Keeping a Skill Index

I was recently asked, “What was the first thing you built that you were truly proud of?” My answer was an RSS feed aggregator I build in high school to get my feet wet with php, database management, cookies, etc. But as I was explaining the technical details of the project, I was surprised recalling what skills I had used to complete it. Granted, it had been four or five years since I had worked on the site, but this was slightly jarring to me. How many times had I neglected to consider that I had the ability to develop in some way, and altered my development stack because of it? I felt like this was unlikely; who actually forgets they have a skill? But I had clearly done it to some degree.

This got me thinking about all the projects I had worked on. What went into them? What did I have to learn in order to complete each project? What are all the skills I’ve collected over the years? And most importantly, what are all the features I could incorporate into a hardware and/or software widget?

So I counted.

I opened a new note in Evernote and started listing. Software, hardware. App development, data storage and management, programming languages, libraries, APIs, methods of automation, bluetooth and wifi connectivity, development boards, all of it. After an hour or so, I felt like I had summarized my smattering of technical capabilities into a neat, hierarchal format.

My first reaction was satisfaction. This document had become my “maker resumé.” All of my “just-for-fun” projects suddenly had a very practical result by adding a skill-set to my development toolbox.

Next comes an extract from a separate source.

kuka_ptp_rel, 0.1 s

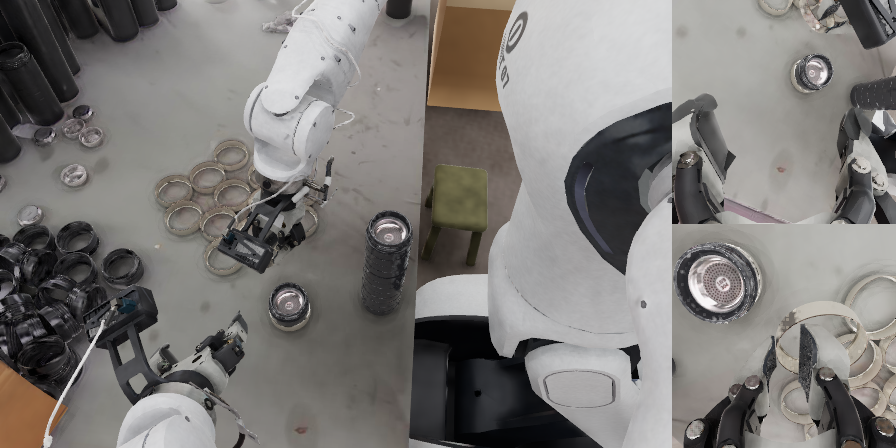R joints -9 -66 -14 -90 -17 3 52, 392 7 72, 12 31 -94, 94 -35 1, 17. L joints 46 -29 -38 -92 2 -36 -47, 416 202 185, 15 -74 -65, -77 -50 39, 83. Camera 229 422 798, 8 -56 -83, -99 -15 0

The second was potential. Patterns emerged while scanning this collection of seemingly non-related capabilities. And they were definitely not USEFUL patterns, but it got the gears turning. I started picking three random topics and trying to see how I could combine them. A script that tweets the first hit on Google Images of the word you’ve said most that day. A heads-up display that constantly shows you how many steps away you are from Reno, Nevada. A thermostat system that changes the temperature in accordance with the NASDAQ. Again, not tremendously useful, but a fascinating exercise in creativity. Seeing the possibilities of what you can create is an empowering feeling of possibility.

If someone asks you if you’ve read Stranger in a Strange Land by Robert Heinlein, you know immediately if you have or haven’t. But if they ask you to tell them all the science fiction books you’ve ever read, that is a MUCH more difficult task. So, the point of this exercise wasn’t to help me remember what I’ve done. If someone asks me to build a web scraping app, I can tell them immediately if I can or can’t; my memory wasn’t the issue. The point of this exercise was instead to be able to see all the “science fiction books” I’ve ever read in one place for easy reference. To get the juices flowing. To see how any combination of these techniques could be used together. To keep possibility on the front of my mind.

This becomes the most useful when brainstorming solutions. If a solution is simple, it becomes a “Have I read this book?” scenario. But if you’re attempting to solve a complex problem, looking at everything on the table gives you more context and perspective on ways to build a solution.